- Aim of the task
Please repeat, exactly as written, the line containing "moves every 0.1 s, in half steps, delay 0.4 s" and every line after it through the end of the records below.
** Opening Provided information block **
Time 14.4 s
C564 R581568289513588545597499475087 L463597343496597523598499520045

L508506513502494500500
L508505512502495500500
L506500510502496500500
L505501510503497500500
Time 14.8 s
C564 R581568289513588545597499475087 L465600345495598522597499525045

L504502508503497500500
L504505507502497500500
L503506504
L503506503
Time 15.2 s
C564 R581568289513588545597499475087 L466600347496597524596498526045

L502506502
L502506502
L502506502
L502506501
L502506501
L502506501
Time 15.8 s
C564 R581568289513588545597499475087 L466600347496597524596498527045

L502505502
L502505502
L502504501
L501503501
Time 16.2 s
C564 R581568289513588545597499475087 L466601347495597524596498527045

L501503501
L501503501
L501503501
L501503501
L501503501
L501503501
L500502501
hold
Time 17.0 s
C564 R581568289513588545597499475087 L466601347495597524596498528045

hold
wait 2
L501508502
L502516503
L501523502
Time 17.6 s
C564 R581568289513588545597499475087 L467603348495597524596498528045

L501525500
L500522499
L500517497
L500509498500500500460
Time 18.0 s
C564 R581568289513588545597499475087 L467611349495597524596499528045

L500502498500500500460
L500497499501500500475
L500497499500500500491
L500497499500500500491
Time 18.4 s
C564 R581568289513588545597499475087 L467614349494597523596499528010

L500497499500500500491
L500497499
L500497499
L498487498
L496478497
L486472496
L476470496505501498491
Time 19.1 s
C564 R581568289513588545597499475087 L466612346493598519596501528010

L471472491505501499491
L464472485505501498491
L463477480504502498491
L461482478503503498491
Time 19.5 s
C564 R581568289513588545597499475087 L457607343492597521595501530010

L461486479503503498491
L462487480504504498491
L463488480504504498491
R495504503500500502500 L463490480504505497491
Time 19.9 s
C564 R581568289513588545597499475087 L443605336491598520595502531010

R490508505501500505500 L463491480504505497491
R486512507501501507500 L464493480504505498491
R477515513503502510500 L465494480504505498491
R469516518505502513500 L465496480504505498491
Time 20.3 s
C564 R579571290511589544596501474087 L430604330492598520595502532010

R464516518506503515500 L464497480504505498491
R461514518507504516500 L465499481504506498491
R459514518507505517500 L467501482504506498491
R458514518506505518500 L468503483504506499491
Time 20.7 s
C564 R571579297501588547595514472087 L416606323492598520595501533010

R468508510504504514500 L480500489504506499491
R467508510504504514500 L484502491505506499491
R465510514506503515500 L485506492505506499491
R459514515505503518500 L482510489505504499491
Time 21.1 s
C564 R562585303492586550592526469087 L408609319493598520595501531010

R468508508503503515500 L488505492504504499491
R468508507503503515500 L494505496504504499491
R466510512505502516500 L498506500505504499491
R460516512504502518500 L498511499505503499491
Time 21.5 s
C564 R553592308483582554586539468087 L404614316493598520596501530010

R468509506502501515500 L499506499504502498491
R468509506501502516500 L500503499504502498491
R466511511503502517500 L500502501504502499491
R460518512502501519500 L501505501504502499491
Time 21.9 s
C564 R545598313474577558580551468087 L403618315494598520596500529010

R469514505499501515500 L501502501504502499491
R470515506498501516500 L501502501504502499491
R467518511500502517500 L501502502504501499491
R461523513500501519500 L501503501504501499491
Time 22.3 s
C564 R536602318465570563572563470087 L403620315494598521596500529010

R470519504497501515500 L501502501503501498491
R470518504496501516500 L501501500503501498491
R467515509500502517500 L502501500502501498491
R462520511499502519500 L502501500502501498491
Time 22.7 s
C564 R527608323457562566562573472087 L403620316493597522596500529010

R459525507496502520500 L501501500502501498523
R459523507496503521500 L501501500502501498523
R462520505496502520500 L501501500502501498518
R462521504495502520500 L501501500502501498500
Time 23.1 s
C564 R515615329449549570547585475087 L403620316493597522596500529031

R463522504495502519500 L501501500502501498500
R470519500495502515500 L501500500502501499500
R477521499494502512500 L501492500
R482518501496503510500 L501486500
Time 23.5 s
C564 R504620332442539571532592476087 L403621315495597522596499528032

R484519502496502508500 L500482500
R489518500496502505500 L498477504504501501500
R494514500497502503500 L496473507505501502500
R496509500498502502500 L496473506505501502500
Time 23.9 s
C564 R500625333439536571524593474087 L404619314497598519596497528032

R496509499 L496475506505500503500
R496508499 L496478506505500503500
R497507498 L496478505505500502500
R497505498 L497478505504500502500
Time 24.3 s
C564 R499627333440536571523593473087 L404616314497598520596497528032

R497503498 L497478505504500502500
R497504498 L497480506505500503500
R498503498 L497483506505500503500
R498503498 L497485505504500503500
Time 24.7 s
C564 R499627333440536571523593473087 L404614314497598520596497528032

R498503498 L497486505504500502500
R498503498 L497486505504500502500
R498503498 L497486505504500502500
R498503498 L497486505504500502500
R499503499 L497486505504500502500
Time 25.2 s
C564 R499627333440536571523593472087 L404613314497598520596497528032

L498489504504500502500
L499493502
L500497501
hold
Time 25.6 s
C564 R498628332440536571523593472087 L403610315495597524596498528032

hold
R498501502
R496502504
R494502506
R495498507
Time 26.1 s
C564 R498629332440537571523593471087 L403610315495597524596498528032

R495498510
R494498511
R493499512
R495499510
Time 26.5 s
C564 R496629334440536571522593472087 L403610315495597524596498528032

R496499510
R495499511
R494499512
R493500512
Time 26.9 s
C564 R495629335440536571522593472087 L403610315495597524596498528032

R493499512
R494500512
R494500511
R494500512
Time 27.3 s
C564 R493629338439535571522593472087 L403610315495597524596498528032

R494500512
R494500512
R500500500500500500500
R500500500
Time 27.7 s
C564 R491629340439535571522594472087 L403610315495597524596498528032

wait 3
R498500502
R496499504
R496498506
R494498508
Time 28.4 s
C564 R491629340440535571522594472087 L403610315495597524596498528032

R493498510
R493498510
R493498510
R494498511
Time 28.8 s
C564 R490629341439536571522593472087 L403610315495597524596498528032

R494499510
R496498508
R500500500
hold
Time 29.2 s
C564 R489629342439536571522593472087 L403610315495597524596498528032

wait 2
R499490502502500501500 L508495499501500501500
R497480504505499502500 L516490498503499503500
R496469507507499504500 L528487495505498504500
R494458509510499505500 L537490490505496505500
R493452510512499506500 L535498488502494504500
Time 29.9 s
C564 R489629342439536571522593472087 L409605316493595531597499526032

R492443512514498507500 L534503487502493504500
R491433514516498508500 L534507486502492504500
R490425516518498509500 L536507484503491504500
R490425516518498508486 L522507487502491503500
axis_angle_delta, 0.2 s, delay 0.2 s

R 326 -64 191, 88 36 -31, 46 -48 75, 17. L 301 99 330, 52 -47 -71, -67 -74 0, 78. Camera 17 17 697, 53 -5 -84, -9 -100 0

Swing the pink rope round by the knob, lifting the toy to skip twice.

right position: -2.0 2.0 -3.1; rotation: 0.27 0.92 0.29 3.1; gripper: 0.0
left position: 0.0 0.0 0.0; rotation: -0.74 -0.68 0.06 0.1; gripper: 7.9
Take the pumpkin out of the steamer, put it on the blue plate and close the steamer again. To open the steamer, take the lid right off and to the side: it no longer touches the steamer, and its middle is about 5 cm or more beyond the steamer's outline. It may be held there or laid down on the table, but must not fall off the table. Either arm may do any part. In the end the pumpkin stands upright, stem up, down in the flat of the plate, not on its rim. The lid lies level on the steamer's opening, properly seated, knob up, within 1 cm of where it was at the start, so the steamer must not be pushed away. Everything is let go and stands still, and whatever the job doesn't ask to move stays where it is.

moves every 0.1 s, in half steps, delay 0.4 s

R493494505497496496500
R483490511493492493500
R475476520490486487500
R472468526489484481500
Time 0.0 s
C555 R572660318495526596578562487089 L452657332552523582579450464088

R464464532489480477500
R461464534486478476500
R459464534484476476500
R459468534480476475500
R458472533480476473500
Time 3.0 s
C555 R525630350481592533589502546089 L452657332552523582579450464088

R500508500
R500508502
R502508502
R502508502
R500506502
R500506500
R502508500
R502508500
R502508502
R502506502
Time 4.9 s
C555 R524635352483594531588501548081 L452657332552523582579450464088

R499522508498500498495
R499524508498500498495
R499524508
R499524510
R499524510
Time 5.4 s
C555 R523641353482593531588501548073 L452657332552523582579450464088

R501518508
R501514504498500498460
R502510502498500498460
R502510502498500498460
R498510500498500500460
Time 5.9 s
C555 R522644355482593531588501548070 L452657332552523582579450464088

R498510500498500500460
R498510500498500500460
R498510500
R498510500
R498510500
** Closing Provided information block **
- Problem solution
moves every 0.1 s, in half steps, delay 0.4 s

R493494505497496496500
R483490511493492493500
R475476520490486487500
R472468526489484481500
Time 0.0 s
C555 R572660318495526596578562487089 L452657332552523582579450464088

R464464532489480477500
R461464534486478476500
R459464534484476476500
R459468534480476475500
R458472533480476473500
Time 3.0 s
C555 R525630350481592533589502546089 L452657332552523582579450464088

R500508500
R500508502
R502508502
R502508502
R500506502
R500506500
R502508500
R502508500
R502508502
R502506502
Time 4.9 s
C555 R524635352483594531588501548081 L452657332552523582579450464088

R499522508498500498495
R499524508498500498495
R499524508
R499524510
R499524510
Time 5.4 s
C555 R523641353482593531588501548073 L452657332552523582579450464088

R501518508
R501514504498500498460
R502510502498500498460
R502510502498500498460
R498510500498500500460
Time 5.9 s
C555 R522644355482593531588501548070 L452657332552523582579450464088

R498510500498500500460
R498510500498500500460
R498510500
R498510500
R498510500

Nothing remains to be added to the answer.